There are a few limitations to our study. One limitation that applies to most animal studies related to this subject is the fact that these trials are conducted on healthy and young animals. Past studies have shown that preconditioning or postconditioning effects are different between young and old rats [27]. Since the long-term focus of our trial was to design a treatment package suitable for future clinical trials, it would have been more practical to look into additional protective effects in older rats. This is important because previous trials that have investigated age and sex have also shown that the preconditioning effects were more evident in middle-aged rats compared to younger ones [28, 29].

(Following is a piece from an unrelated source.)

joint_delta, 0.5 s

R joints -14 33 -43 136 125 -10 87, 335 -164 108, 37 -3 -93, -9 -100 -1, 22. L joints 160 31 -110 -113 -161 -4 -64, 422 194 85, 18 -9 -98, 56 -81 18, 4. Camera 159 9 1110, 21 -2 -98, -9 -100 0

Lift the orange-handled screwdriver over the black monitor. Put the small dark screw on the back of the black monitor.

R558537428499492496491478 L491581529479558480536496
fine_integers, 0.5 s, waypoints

As for the increase in infarct size after additional moxibustion treatment, we believe that either the moxibustion stick that we used had different qualities from the heat generator placed 0.5 cm above PC6, which is more frequently used in LSTS, or more treatment does not always produce better results. This is in agreement with a few other studies that have attempted to increase treatment effects by increasing the stimulation period. In rat ischemic brain injury, 45 min of EA treatment did not lead to as much improvement as 30 min of EA stimulation [15]. In addition, in human experimental cold thermal pain models, 30 min of EA stimulation resulted in better results than 40 min of stimulation [30]. Myocardial protection with postconditioning was not enhanced by ischemic preconditioning [31].

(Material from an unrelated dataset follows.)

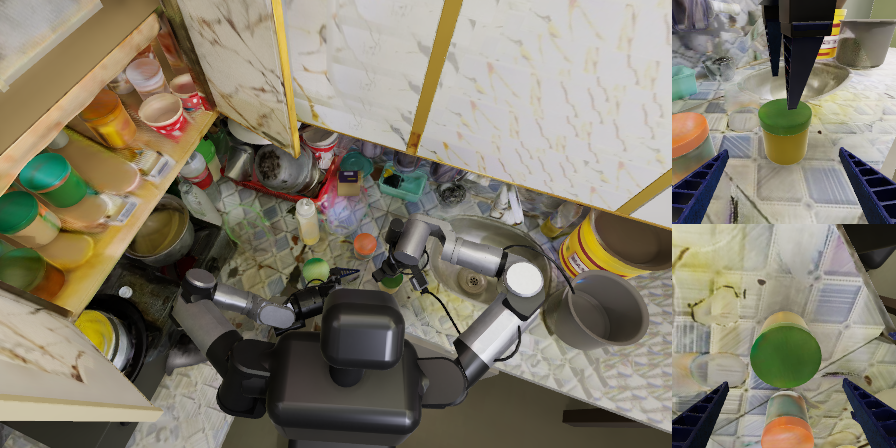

We postulated that EA on PC6, ST36, BL14, and BL15 and moxibustion on PC6 act through different pathways, but all of these treatments are, in a large sense, external stimulations of the body that aim to activate self-protective mechanisms. Physiologically, the mechanism through which acupuncture is known to work still falls within the category of mechanical stimulation on afferent nerve fibers to elicit local, segmental, or systemic effects. Even if different acupuncture points were utilized, all neural pathways could have reached maximal treatment effects. However, since this was a preliminary investigation, it is necessary to continue to explore conditioning methods that may increase overall effects on the myocardium. This may include investigating acupuncture treatment with other pharmaceuticals, since oral administration of geranylgeranylacetone (GGA) and LSTS doubled the induction of heat shock protein 70 (HSP 70) in rat livers [32]. It is also imperative to carry on related studies onto the bedside, which has already begun [33, 34]. Our trial was an initial attempt to explore potential therapeutic improvements in order to provide better treatment strategies for clinical trials.